The perils and possibilities of ESG performance


Strong corporate ESG performance has become a non-negotiable. Pressure is rising for transparent progress from a variety of stakeholders, be them employees, customers, investors or regulators. Failure to deliver may result in unfavourable consequences, as the latest developments around Tesla showcase well.

At the time of writing, Tesla (NasdaqGS:TSLA), one of the world’s largest electric automobile and clean energy companies, is in the news because they were recently removed from the S&P 500 ESG Index for labour, pollution and governance issues.

Despite Tesla’s mission to “accelerate the world’s transition to sustainable energy”, the company’s ESG performance (particularly in the social and governance areas) was deemed insufficient to remain in the index while firms such as oil and gas giant ExxonMobil made the top 10. On the surface, this may seem strange. But it’s important to note that, in the context of ESG, concrete progress is more important than the industry a company is in or the stated mission they have.

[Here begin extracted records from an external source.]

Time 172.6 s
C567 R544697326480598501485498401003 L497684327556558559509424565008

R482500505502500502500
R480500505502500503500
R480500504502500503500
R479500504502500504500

This story highlights two important aspects of ESG. First, environmental performance isn’t enough. Although the “E” often gets the most attention, the social and governance aspects matter just as much. Second, reporting goes to the heart of how the public sees corporate ESG progress. Although Tesla CEO Elon Musk has indicated his distaste for ESG metrics, ignoring them comes at a price.

We see growing demand among corporates for effective ESG storytelling. Helping firms align who they are with what they are doing across the ESG spectrum, and then amplifying this activity through strategic communications, has become an imperative.



Clear communications are crucial

It was reported that Tesla did not have a concerted public relations strategy to tell their side of things, bringing into view the importance of ESG communications. Below are key areas to think about:

  1. Building trust – Trust is established based on how an organisation’s ESG initiatives are being communicated to its internal and external stakeholders. Regular and transparent reporting has a higher chance of shaping a positive perception.

  2. Being clear – As data disclosure has become increasingly important, so too has the need to communicate this information in a clear and accessible manner. Doing so will help companies control the narrative among their audiences.

  3. Engaging early – The media’s coverage of an organisation is reliant on the sources they have available. Having a thoughtful media relations strategy not only ensures the media is provided accurate information, but it also hedges against unfavourable interpretations of a company’s progress based on limited information.

ESG is challenging companies to look at how they operate. While there is a clear peril for those who may not take these areas seriously, the possibilities for those who do seem endless.